QPC: Consumers Have Saved $363M Using Aftermarket Parts

Quality Parts Coalition Says Consumers Have Saved $363M By Using Aftermarket Parts

Coalition briefed House and Senate staff members on the report on Dec. 1st and also emphasized the importance of passing the Promoting Automotive Repair, Trade, and Sales (PARTS) Act of 2015.

The Quality Parts Coalition (QPC) announced it has released a new report it says confirms the significant price gap between OEM and aftermarket collision repair parts. The report revealed that American consumers saved more than $363 million by using aftermarket parts rather than OE parts during the past five years.

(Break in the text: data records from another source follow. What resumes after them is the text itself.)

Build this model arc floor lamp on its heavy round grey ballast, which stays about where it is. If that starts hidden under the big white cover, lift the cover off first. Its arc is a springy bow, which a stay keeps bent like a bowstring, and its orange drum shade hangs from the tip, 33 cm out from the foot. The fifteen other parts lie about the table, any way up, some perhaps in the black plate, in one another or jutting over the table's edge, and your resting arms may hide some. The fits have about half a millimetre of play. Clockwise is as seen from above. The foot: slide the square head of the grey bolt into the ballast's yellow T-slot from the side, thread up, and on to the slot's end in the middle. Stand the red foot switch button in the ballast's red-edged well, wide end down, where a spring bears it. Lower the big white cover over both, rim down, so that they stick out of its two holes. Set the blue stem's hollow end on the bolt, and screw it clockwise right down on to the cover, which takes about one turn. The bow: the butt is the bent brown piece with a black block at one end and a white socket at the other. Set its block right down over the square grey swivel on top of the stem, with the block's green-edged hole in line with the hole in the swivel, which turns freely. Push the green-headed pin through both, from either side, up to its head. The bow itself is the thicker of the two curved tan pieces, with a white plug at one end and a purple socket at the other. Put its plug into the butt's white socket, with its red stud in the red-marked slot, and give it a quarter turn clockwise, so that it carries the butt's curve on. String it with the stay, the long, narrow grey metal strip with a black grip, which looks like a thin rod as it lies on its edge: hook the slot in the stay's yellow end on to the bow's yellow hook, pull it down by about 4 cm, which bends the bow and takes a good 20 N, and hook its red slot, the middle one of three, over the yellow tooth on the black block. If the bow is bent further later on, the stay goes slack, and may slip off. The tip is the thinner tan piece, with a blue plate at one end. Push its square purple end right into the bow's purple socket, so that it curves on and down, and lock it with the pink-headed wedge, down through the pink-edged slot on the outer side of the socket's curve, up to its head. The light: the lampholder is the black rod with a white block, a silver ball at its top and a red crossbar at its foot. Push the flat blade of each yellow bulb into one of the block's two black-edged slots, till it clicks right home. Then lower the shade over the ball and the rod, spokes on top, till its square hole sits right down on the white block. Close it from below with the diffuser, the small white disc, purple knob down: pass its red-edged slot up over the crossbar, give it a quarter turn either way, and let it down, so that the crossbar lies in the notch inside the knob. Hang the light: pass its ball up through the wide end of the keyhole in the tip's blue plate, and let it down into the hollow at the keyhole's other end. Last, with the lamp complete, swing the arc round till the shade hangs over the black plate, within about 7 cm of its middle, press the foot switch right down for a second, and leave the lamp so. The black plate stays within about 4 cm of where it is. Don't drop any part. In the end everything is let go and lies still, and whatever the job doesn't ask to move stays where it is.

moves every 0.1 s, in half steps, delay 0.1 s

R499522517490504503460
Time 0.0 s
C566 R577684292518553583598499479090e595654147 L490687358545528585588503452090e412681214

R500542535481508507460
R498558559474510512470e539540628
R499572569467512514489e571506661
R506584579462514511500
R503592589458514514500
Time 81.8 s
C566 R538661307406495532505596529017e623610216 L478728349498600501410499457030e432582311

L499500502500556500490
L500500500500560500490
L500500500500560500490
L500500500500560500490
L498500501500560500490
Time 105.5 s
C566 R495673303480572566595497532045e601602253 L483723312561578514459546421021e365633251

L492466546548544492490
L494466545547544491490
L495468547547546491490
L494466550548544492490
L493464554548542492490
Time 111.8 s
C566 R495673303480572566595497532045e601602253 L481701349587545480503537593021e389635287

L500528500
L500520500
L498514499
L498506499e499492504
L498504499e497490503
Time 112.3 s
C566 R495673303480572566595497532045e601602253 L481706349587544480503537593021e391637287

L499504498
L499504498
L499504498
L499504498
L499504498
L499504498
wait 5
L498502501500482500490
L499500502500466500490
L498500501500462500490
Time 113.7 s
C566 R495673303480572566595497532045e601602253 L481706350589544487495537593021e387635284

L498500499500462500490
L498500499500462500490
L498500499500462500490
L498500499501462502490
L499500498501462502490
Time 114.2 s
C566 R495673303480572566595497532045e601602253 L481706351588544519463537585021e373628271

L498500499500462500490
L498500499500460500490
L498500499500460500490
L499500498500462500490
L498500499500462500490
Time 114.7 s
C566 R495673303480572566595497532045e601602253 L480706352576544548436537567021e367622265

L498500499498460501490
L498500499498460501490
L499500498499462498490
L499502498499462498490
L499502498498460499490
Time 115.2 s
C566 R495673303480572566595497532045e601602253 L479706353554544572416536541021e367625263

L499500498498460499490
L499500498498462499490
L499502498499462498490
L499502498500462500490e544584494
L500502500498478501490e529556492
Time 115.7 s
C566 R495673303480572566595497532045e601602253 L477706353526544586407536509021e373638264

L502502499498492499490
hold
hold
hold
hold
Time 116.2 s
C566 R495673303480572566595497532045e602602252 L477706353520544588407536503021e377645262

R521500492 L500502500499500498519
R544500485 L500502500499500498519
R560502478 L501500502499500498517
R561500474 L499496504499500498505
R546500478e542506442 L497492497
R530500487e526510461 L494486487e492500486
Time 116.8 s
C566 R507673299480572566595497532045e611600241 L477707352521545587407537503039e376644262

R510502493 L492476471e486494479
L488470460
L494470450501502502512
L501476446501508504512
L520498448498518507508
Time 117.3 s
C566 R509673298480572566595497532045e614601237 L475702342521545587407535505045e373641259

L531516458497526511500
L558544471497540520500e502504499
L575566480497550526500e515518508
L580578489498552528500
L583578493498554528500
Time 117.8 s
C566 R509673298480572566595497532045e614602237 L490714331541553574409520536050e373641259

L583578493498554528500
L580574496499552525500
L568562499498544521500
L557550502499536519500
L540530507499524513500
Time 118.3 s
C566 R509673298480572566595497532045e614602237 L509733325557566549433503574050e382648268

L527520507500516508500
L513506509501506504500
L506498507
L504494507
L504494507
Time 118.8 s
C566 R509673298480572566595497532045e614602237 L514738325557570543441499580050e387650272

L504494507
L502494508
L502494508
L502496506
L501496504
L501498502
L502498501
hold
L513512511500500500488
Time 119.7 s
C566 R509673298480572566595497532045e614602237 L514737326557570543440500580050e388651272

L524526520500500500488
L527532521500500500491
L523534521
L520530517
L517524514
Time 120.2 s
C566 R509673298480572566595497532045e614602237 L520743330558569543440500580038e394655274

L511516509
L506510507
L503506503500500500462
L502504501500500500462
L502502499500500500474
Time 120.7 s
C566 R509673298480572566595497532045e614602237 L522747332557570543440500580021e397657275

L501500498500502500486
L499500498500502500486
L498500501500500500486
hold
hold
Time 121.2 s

The report, titled “Competition Drives Real Consumer Savings in Collision Repair,” examined 100 of the top most commonly sold certified collision repair parts from 2009-2014 using data from the Certified Automotive Parts Association (CAPA). Research showed that the independently-produced certified parts were, on average, 27 percent less expensive than their car company brand counterparts with a cost difference as large as 68 percent or $502.04.

“It’s clear that independent auto parts are driving competition in the auto repair parts market and that consumers are reaping the benefits,” said Ed Salamy, executive director of the QPC. “That’s why it’s important to ensure the industry stays competitive and continues to pass along savings to consumers.”

In recent years, the QPC says automakers have increasingly secured design patents on individual collision repair parts to limit the availability of independently-produced counterparts, forcing consumers to pay car companies more to fix their vehicles.

Bipartisan companion legislation which the QPC claims would fix design patent law to safeguard consumers against price gouging has been introduced in the U.S. House of Representative and the Senate. The QPC states that the Promoting Automotive Repair, Trade, and Sales (PARTS) Act of 2015 (H.R. 1057 and S. 560) would preserve consumer choice for auto collision repair parts and protect more than 60 years of competition that has existed in the collision repair parts market. The QPC claims that if the competition for parts were eliminated, insured loss costs could increase by as much as $1.5 billion.

“Consumers save big when there’s a competitive marketplace,” said Jack Gillis, director of public affairs for the Consumer Federation of America. “Major car companies are trying to disrupt the status quo by limiting competition in order to grow their profits at the expense of the average American.”

QPC hosted an informational briefing on Dec. 1st for House and Senate staff members on the importance of passing the PARTS Act.